Things get much worse when every app uses its own colors and one editor is
white on black, the next is green on black, the third is blue and red
waveforms on light-violett tracks on dark-gray windows. While browser, email
and office are all in the standard selected by the user. Which could be black on
white or white on black or yellow on blue(*). Or its red on black because its
all running on an foh-machine in the dark (where light colors are generally
offensive to the darkness-adaption of the eye), unless you don't want your
audio apps used under these 'special' use-cases.
(*) Yes, that sounds and looks strange. But only to use not-impaired people.
Some will get an un-usable experience with your app if it doesn't follow the
system-standard.
Rant: Its quite funny that more and more application- and environment-
developers both from free open-source and from closed source, paid business
invest more and more time and money into getting the visuals and the overall
experience right and usable. And at the same time the audio community (okay,
audio, not visuals...) is using pixel-based widgets and each-app-its-own-
color-scheme. In a field of application (aka use-cases) where its important to
quickly see the important parts without adjusting to different colors on every
program-change.
@Fons, this is not about your apps specifically.
Its about the general direction of color-scheme development I see with many
apps from many audio developers. We argue about rotation-vs-sliding on our
knobs, can neither find a consensus nor a global way of settings so users can
choose their behaviour. And we fail miserable by in anything concerned with
usability (proven by studies of usability-experts! [*]) and claim its for
better usability (but only in the eye of the programmer). This kind of sucks.

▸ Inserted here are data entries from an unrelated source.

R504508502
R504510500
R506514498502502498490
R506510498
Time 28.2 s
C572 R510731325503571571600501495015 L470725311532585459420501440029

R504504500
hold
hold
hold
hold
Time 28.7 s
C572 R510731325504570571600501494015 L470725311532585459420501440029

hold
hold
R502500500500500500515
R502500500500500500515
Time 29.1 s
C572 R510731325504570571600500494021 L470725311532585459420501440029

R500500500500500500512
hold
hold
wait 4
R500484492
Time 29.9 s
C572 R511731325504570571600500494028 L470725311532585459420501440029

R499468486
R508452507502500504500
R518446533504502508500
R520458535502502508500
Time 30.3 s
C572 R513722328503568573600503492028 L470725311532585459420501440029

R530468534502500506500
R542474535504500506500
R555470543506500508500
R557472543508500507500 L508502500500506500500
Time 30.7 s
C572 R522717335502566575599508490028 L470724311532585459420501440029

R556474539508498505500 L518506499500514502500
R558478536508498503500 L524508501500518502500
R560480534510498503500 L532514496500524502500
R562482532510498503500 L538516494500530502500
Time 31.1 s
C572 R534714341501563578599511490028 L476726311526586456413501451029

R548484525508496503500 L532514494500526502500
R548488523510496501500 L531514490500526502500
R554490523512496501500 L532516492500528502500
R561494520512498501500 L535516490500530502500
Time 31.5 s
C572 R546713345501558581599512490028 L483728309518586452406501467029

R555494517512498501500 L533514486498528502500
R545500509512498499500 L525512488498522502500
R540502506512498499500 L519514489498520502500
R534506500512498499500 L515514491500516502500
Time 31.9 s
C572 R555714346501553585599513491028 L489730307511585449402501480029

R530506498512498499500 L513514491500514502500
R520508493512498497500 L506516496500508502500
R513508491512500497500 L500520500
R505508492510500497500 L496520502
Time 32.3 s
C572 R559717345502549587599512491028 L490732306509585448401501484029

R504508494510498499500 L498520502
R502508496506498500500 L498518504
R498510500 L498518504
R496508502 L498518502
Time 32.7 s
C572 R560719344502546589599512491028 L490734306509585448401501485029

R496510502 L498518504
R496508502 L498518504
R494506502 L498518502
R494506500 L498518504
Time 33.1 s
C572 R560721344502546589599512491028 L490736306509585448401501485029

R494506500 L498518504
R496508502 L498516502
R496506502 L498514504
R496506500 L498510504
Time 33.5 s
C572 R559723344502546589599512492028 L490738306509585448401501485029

Being told that my desktop sucks in usability because each app uses the same
color-scheme is just a joke. I use that desktop every day and its much more
confusing when I have to work with the very few (gladly!) apps that have
different colors...
Have fun,
Arnold
[*] No, I don't have references at hand. I just look at the big projects with
their usability experts and their guide-lines. Which they create so that
developers like you and me don't have to worry about colors, knob-behavior,
widget movement and key shortcuts...
In my opinion the whole color business is completely overrated. I
personally hardly give a crap about how consistent or inconsistent
colors are, there are lots of more important things.
I do agree that consistency can have its benefits. I had to do a lot of
end user support recently, mostly on windows machines. It helped that
the menus of at least each windows version where consistent, no matter
whether the system language was Korean, Slovakian, Spanish or English.
If something is the second menu item from the bottom it's the same in
any language, when it's the icon with the cable, it's the same in any
language. This is useful consistency.
Also a lot more important than colors are shortcuts. 'Desktop guys',
those people who dictate what a desktop should look like and how it
should work, seem to be mostly 'mousers' who care about shiny icons and
wallpapers to show off their cool desktops to windows users. Shortcuts
are IMHO where the real usability improvements can be made.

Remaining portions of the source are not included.